Howard Richardson entró y se dirigió hacia la mesa del centro de la sala. Se había quitado el mono verde y lucía un impecable traje gris, con las gafas semicirculares en la punta de la nariz. Llevaba una fina carpeta de plástico que dejó sobre la mesa.
—Los informes están ahí —dijo tocando la carpeta—. Todo lo que hemos podido descubrir.
—Los leeré más tarde. Hazme una síntesis —pidió Birch.
—El ataúd fue desenterrado por la misma o las mismas personas que mataron a Sarah Rushworth —declaró el forense—. Hay huellas por toda la caja idénticas a las que encontramos en el lugar del último crimen. Las huellas indican la presencia de más de una persona, una con dedos sindáctilos y otra con dedos braquidáctilos.
—¿Qué más? —preguntó Birch.
—La tapa del ataúd fue abierta con un martillo de orejas, como me había parecido en un primer momento. Las marcas de la tapa son producto de la pala con que cavaron.
—¿Dos hombres? —se preguntó Birch—. Dos hombres que llegan y se van sin que nadie los vea.
—Así parece —respondió Richardson—. Pero lo más curioso es que el estudio preliminar del suelo en torno a la tumba muestra una sola huella de pies.
Birch frunció el cejo.
—¿Eso quiere decir que dos tipos desenterraron y robaron el cuerpo de Denton pero sólo uno dejó huellas?
—Es ridículo, lo sé.
—Esa es exactamente la palabra —exclamó el inspector—. ¿Y qué me dices de la pasta de papel? ¿Es la misma que se encontró en el lugar de los otros tres crímenes?
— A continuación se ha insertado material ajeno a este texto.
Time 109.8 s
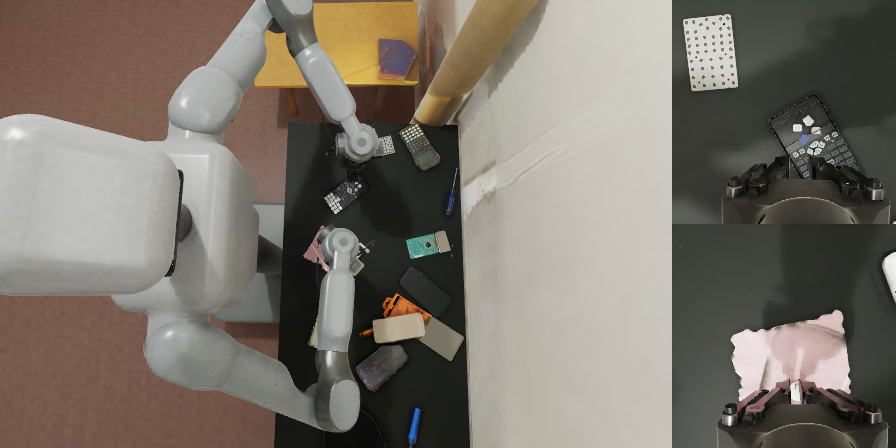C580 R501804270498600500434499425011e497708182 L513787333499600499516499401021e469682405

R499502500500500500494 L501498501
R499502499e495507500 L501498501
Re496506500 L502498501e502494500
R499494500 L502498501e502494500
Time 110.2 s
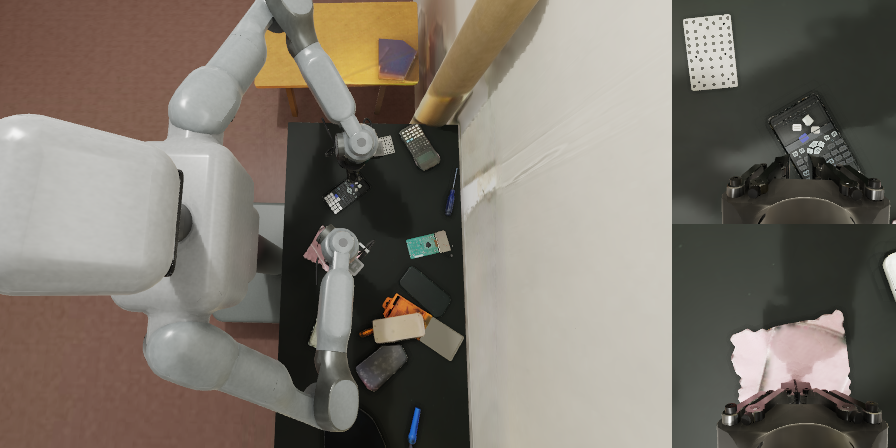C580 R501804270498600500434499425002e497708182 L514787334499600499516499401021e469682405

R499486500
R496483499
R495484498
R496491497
—No. Eso es una cosa curiosa. El papel que los impresores usan normalmente es de baja calidad. La pasta de papel que encontramos en el ataúd en cambio es de una textura diferente. Más fina, no tan gruesa como la de los libros impresos. Más parecida al papel de impresión de ordenador. No pude verlo en el cementerio porque el papel estaba casi pulverizado.
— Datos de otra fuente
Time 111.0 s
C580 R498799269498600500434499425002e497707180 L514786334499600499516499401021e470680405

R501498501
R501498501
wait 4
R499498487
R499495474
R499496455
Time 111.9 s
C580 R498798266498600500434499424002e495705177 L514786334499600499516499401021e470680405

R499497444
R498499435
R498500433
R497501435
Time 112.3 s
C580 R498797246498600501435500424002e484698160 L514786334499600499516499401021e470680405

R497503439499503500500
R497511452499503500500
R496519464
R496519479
Birch se rascó la mejilla, la barba incipiente le raspó la punta de los dedos.
—Como ya sabéis, había fibra de madera en el interior de la caja. —Richardson hizo una pausa y miró alternativamente, a ambos detectives—. Y también hemos encontrado esto. —Se metió la mano en la chaqueta y sacó una bolsa transparente doblada que dejó sobre la mesa, junto a la carpeta de plástico—. Estaba metido en una rasgadura del forro del ataúd.
Los dos detectives se acercaron a la mesa y vieron que la bolsa contenía una página de un libro.
Birch cogió la bolsa y, a través del plástico transparente, leyó las palabras impresas en la parte superior de la página:
Los fantasmas del parque de atracciones.